I trust my dog alone with my baby.

FACT:  
Dogs are animals and animals can be unpredictable. This statement sets all parties up for failure. Everybody needs to respect the breed of dog you have and understand the characteristics of that breed. There is nothing to prove in this area especially when it comes to the safety of your child or their friends. It is not enough to say that children and dogs should never be left alone unsupervised. Even that statement gives a false sense that if you are in the room that nothing would happen. The truth is you need to know and understand your individual dog and manage your household accordingly.

MYTH

There are only certain breeds that you need to worry about around babies or Young Kids.

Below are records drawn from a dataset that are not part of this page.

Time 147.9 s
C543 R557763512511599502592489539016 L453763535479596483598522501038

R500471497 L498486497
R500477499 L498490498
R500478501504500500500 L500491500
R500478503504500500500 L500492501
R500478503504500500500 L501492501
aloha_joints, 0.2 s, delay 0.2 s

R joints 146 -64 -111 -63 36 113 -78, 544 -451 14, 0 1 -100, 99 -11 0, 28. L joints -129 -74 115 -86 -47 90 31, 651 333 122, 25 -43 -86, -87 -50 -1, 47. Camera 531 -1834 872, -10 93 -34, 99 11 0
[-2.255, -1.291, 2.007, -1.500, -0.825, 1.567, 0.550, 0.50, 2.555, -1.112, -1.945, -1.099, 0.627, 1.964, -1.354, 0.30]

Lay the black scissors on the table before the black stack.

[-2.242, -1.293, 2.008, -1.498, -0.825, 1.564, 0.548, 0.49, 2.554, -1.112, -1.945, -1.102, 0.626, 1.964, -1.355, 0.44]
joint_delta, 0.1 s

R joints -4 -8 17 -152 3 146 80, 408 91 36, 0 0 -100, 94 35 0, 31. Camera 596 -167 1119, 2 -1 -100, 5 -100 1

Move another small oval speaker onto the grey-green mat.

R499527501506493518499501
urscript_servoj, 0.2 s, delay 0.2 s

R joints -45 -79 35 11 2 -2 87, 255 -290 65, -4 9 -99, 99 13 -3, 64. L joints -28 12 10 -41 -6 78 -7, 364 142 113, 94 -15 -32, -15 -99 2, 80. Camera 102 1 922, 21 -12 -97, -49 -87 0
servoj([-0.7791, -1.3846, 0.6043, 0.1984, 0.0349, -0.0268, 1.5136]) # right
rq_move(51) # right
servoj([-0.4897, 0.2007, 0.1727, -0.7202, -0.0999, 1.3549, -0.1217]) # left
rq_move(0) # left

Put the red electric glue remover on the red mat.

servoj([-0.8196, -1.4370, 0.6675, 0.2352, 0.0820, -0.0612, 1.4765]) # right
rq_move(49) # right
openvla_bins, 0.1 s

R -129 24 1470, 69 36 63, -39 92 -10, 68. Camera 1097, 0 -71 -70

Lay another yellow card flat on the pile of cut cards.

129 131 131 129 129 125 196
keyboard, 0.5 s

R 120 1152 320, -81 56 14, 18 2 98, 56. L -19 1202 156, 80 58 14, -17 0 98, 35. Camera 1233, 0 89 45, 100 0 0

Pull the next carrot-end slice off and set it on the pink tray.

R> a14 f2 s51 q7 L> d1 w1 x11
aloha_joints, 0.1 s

FACT:  Any breed of dog is capable of nipping/biting/mauling or killing a child. It is important to understand that certain breeds have different bite styles and as a result can cause more damage if they do bite especially when a young child is involved. You have to know your dogs breed characteristics to help you know what their bite style is. A herding dog such as an Australian Shepherd was bred to herd. Therefore their bite style is to nip and they can tend to bite at kids legs when they run. A Pit Bull has a fight drive and their style of biting is to hold on and thrash. Jack Russell’s were bred to hunt vermin and they also will tend to hold on to their prey. Any bite can cause damage and also a dog that normally would bite and pull or maybe nip could also be capable of other styles depending on the response they are getting while on the bite.

MYTH

Once a dog bites or tastes blood it will always be aggressive and you need to get rid of the dog.

FACT: Once a dog resorts to biting, it has now opened up a new behaviour and depending on the result that came after the bite determines if the behaviour was successful or not. If the dog is fearful and biting resulted in the “threat” backing away from them then to the dog, it worked. If in the same scenario, the “threat” kept coming and then the dog backed away, then biting had no effect. A dog is going to do what gets the results they are looking for. That is why a lot of dogs growl when threatened because it is a warning signal. If growling never works, the next action could be biting. If the dog has no outlet or place to get away, sometimes they feel biting is the only option. It is very rare for a dog to bite with no reason or precursor. In cases where they do, it is normally a predatory bite and then yes in those cases it could be unpredictable keeping that dog if you can’t manage them appropriately, especially around kids.